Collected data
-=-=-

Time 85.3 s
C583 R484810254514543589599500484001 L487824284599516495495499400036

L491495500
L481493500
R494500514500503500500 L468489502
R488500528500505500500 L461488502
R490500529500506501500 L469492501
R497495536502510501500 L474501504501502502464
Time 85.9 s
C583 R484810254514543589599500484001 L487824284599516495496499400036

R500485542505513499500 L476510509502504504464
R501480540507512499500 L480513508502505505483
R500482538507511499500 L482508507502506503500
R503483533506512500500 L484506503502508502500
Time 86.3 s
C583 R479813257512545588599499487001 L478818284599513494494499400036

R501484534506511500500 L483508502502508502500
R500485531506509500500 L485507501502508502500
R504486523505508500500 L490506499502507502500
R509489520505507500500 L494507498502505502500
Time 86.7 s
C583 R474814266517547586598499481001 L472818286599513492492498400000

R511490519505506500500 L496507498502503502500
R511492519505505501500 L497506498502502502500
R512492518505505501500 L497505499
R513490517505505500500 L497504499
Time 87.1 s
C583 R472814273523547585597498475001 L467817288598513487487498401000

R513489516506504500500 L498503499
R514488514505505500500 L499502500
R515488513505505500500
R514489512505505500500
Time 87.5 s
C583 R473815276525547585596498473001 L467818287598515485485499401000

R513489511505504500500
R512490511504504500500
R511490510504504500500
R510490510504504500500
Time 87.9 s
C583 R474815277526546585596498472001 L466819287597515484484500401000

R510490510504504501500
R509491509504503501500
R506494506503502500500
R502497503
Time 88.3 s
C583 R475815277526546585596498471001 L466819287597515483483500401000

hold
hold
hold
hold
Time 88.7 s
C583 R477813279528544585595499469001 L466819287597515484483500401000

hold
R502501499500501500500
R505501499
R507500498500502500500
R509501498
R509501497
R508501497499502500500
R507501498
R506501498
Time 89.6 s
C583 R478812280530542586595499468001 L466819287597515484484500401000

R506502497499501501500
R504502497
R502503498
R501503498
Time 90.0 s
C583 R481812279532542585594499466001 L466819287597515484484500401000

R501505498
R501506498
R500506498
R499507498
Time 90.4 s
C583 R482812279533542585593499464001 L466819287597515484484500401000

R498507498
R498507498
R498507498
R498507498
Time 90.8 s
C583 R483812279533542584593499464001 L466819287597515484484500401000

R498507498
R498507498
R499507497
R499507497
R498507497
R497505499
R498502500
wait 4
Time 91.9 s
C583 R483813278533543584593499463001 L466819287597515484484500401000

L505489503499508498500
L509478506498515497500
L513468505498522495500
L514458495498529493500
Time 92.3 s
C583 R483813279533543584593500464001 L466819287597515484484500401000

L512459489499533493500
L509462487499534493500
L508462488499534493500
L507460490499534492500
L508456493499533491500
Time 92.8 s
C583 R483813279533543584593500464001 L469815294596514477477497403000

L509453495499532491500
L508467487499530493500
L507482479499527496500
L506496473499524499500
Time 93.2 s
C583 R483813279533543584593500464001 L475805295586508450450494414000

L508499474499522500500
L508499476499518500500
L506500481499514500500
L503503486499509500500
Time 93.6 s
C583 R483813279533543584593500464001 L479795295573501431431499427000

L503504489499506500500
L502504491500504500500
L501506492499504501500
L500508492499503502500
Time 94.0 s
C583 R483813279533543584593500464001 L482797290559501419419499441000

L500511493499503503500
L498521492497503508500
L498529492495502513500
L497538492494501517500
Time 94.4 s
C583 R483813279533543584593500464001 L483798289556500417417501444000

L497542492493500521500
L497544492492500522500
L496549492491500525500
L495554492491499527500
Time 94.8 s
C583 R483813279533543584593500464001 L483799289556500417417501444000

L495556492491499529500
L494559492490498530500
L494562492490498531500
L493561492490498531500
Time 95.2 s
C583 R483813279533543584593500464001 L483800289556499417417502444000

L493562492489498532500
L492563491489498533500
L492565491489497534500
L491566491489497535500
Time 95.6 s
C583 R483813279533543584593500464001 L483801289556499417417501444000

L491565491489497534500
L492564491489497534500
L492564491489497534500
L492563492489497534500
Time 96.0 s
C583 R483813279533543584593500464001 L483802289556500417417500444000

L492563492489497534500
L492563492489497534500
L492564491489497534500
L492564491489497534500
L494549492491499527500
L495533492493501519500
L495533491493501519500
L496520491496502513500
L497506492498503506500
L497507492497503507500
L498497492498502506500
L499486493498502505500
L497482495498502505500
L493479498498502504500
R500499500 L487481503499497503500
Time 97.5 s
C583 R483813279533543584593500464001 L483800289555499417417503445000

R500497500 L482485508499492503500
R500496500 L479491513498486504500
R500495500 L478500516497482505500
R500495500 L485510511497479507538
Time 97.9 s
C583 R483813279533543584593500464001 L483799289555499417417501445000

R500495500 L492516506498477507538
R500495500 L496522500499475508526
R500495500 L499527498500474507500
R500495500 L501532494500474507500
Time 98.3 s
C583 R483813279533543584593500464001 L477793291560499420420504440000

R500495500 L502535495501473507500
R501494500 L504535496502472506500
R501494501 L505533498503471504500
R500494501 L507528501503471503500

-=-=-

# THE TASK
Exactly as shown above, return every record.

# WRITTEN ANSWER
Time 85.3 s
C583 R484810254514543589599500484001 L487824284599516495495499400036

L491495500
L481493500
R494500514500503500500 L468489502
R488500528500505500500 L461488502
R490500529500506501500 L469492501
R497495536502510501500 L474501504501502502464
Time 85.9 s
C583 R484810254514543589599500484001 L487824284599516495496499400036

R500485542505513499500 L476510509502504504464
R501480540507512499500 L480513508502505505483
R500482538507511499500 L482508507502506503500
R503483533506512500500 L484506503502508502500
Time 86.3 s
C583 R479813257512545588599499487001 L478818284599513494494499400036

R501484534506511500500 L483508502502508502500
R500485531506509500500 L485507501502508502500
R504486523505508500500 L490506499502507502500
R509489520505507500500 L494507498502505502500
Time 86.7 s
C583 R474814266517547586598499481001 L472818286599513492492498400000

R511490519505506500500 L496507498502503502500
R511492519505505501500 L497506498502502502500
R512492518505505501500 L497505499
R513490517505505500500 L497504499
Time 87.1 s
C583 R472814273523547585597498475001 L467817288598513487487498401000

R513489516506504500500 L498503499
R514488514505505500500 L499502500
R515488513505505500500
R514489512505505500500
Time 87.5 s
C583 R473815276525547585596498473001 L467818287598515485485499401000

R513489511505504500500
R512490511504504500500
R511490510504504500500
R510490510504504500500
Time 87.9 s
C583 R474815277526546585596498472001 L466819287597515484484500401000

R510490510504504501500
R509491509504503501500
R506494506503502500500
R502497503
Time 88.3 s
C583 R475815277526546585596498471001 L466819287597515483483500401000

hold
hold
hold
hold
Time 88.7 s
C583 R477813279528544585595499469001 L466819287597515484483500401000

hold
R502501499500501500500
R505501499
R507500498500502500500
R509501498
R509501497
R508501497499502500500
R507501498
R506501498
Time 89.6 s
C583 R478812280530542586595499468001 L466819287597515484484500401000

R506502497499501501500
R504502497
R502503498
R501503498
Time 90.0 s
C583 R481812279532542585594499466001 L466819287597515484484500401000

R501505498
R501506498
R500506498
R499507498
Time 90.4 s
C583 R482812279533542585593499464001 L466819287597515484484500401000

R498507498
R498507498
R498507498
R498507498
Time 90.8 s
C583 R483812279533542584593499464001 L466819287597515484484500401000

R498507498
R498507498
R499507497
R499507497
R498507497
R497505499
R498502500
wait 4
Time 91.9 s
C583 R483813278533543584593499463001 L466819287597515484484500401000

L505489503499508498500
L509478506498515497500
L513468505498522495500
L514458495498529493500
Time 92.3 s
C583 R483813279533543584593500464001 L466819287597515484484500401000

L512459489499533493500
L509462487499534493500
L508462488499534493500
L507460490499534492500
L508456493499533491500
Time 92.8 s
C583 R483813279533543584593500464001 L469815294596514477477497403000

L509453495499532491500
L508467487499530493500
L507482479499527496500
L506496473499524499500
Time 93.2 s
C583 R483813279533543584593500464001 L475805295586508450450494414000

L508499474499522500500
L508499476499518500500
L506500481499514500500
L503503486499509500500
Time 93.6 s
C583 R483813279533543584593500464001 L479795295573501431431499427000

L503504489499506500500
L502504491500504500500
L501506492499504501500
L500508492499503502500
Time 94.0 s
C583 R483813279533543584593500464001 L482797290559501419419499441000

L500511493499503503500
L498521492497503508500
L498529492495502513500
L497538492494501517500
Time 94.4 s
C583 R483813279533543584593500464001 L483798289556500417417501444000

L497542492493500521500
L497544492492500522500
L496549492491500525500
L495554492491499527500
Time 94.8 s
C583 R483813279533543584593500464001 L483799289556500417417501444000

L495556492491499529500
L494559492490498530500
L494562492490498531500
L493561492490498531500
Time 95.2 s
C583 R483813279533543584593500464001 L483800289556499417417502444000

L493562492489498532500
L492563491489498533500
L492565491489497534500
L491566491489497535500
Time 95.6 s
C583 R483813279533543584593500464001 L483801289556499417417501444000

L491565491489497534500
L492564491489497534500
L492564491489497534500
L492563492489497534500
Time 96.0 s
C583 R483813279533543584593500464001 L483802289556500417417500444000

L492563492489497534500
L492563492489497534500
L492564491489497534500
L492564491489497534500
L494549492491499527500
L495533492493501519500
L495533491493501519500
L496520491496502513500
L497506492498503506500
L497507492497503507500
L498497492498502506500
L499486493498502505500
L497482495498502505500
L493479498498502504500
R500499500 L487481503499497503500
Time 97.5 s
C583 R483813279533543584593500464001 L483800289555499417417503445000

R500497500 L482485508499492503500
R500496500 L479491513498486504500
R500495500 L478500516497482505500
R500495500 L485510511497479507538
Time 97.9 s
C583 R483813279533543584593500464001 L483799289555499417417501445000

R500495500 L492516506498477507538
R500495500 L496522500499475508526
R500495500 L499527498500474507500
R500495500 L501532494500474507500
Time 98.3 s
C583 R483813279533543584593500464001 L477793291560499420420504440000

R500495500 L502535495501473507500
R501494500 L504535496502472506500
R501494501 L505533498503471504500
R500494501 L507528501503471503500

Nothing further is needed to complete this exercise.